Because of the criminalization around cannabis, it can be difficult for Black people to break into the business of it, while our White and non-Black counterparts are flourishing. How will uncovering the racial and social injustices tied to cannabis use help more Black people break into the business side of the industry? Do you think that’s possible?
It is possible. It will take time and we’re behind. The race started 300 years ago and you just got to the starting block 20 minutes ago. The more we talk about it, the more we speak honestly about the mechanisms that allow it to function, then folks can’t keep pretending that it’s all fair and equitable, and the playing field is level. No, it is not. So let’s talk about why it’s not so we can know. Exposure is always helpful if our goal is freedom and equity for ourselves and those we care about. There needs to be a rise and resurgence of the Black economy and the Black dollar staying in our community through being literate about technology, internet, cannabis—anything that’s growing on this high up side that’s beneficial to us. And the only way we learn about these things is exposure to how we got here in the first place.
Throughout the process of this documentary, was there anything you discovered that you’d like to bring more attention to?
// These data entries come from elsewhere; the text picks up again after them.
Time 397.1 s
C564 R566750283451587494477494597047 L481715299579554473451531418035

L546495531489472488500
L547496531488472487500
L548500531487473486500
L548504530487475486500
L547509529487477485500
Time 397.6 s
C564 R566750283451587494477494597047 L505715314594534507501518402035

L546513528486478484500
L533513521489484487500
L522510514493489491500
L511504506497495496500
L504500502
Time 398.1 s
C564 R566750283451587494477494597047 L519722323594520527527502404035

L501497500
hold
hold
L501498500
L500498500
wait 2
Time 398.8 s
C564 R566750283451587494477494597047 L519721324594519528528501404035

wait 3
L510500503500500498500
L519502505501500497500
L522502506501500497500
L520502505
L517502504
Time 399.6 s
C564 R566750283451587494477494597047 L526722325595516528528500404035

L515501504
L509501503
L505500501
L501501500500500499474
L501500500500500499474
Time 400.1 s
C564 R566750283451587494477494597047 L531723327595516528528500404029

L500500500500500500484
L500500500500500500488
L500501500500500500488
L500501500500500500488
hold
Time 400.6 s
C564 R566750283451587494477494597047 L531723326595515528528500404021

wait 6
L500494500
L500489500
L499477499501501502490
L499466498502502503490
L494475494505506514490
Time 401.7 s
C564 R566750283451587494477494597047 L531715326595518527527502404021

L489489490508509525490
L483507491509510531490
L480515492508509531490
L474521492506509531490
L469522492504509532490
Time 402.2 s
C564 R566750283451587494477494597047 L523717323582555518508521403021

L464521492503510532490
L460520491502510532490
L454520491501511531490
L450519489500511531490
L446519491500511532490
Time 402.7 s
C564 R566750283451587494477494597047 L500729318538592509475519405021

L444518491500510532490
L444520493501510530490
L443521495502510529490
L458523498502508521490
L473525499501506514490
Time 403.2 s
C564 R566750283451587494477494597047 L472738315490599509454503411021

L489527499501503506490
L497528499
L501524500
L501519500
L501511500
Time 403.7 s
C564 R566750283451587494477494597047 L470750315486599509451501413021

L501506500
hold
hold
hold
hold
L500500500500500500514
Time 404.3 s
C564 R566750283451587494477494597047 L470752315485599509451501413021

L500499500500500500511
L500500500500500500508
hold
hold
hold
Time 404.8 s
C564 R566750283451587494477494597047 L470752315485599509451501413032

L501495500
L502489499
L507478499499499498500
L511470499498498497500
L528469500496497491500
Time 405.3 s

And how does working on this project lead to what’s next for you?
I learned a little more about sexual trauma in the military and how lasting that impact can be in creating a hole in people, and then dumping a bunch of pharmaceuticals into that hole to create more a dependent, unstable person. I also learned how that can disproportionately affect our women of color. While it seems kind of obvious when you do the math, of course, that’s who would be impacted. I try to keep my focus fairly narrow so that I can be impactful and focus on two issues well as opposed to seven things thinly, where you’re not actually accomplishing anything, so you’re just feeling good. I wasn’t interested in cannabis. Weed isn’t a big part of my life, but I’m interested in our freedom. That’s the root of this. Whatever it is: if it affects our freedom, and our mental health, and our ability to understand attainable goals, and put things ahead of us that we can actually tackle to be able to get fully independent and healthy, that’s where you’ll find me.